The inhabitants were growing desperate to remove their belongings from the city, especially the upper class. This provided a source of income for the able-bodied poor, who hired out as porters (sometimes simply making off with the goods), and it was especially profitable for the owners of carts and boats. Hiring a cart had cost a couple of shillings on the Saturday before the fire; on Monday, it rose to as much as £40, a fortune equivalent to more than £4,000 in 2005.
Seemingly every cart and boat owner within reach of London made their way towards the City to share in these opportunities, the carts jostling at the narrow gates with the panicked inhabitants trying to get out.

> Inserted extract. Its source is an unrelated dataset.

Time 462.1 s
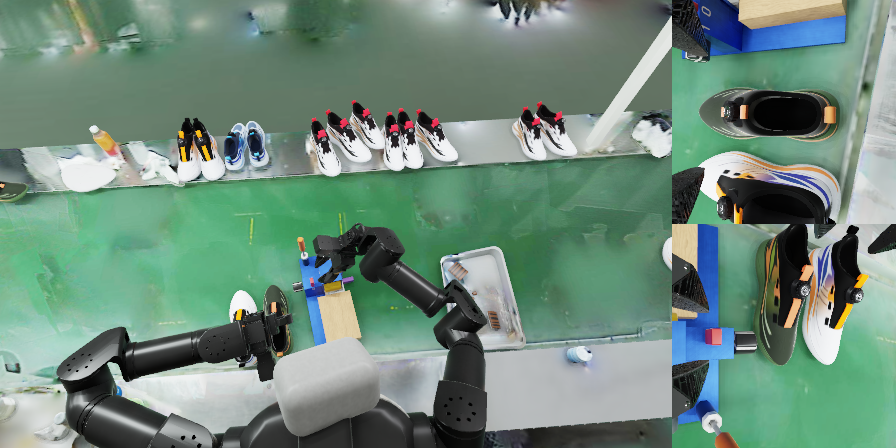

The chaos at the gates was such that the magistrates ordered the gates shut on Monday afternoon, in the hope of turning the inhabitants’ attention from safeguarding their own possessions to fighting the fire: “that, no hopes of saving any things left, they might have more desperately endeavoured the quenching of the fire.” This headlong and unsuccessful measure was rescinded the next day.
On September 5, the fire slackened, and on September 6 it was brought under control. That evening, flames again burst forth in the Temple (the legal district), but the explosion of buildings with gunpowder extinguished the flames.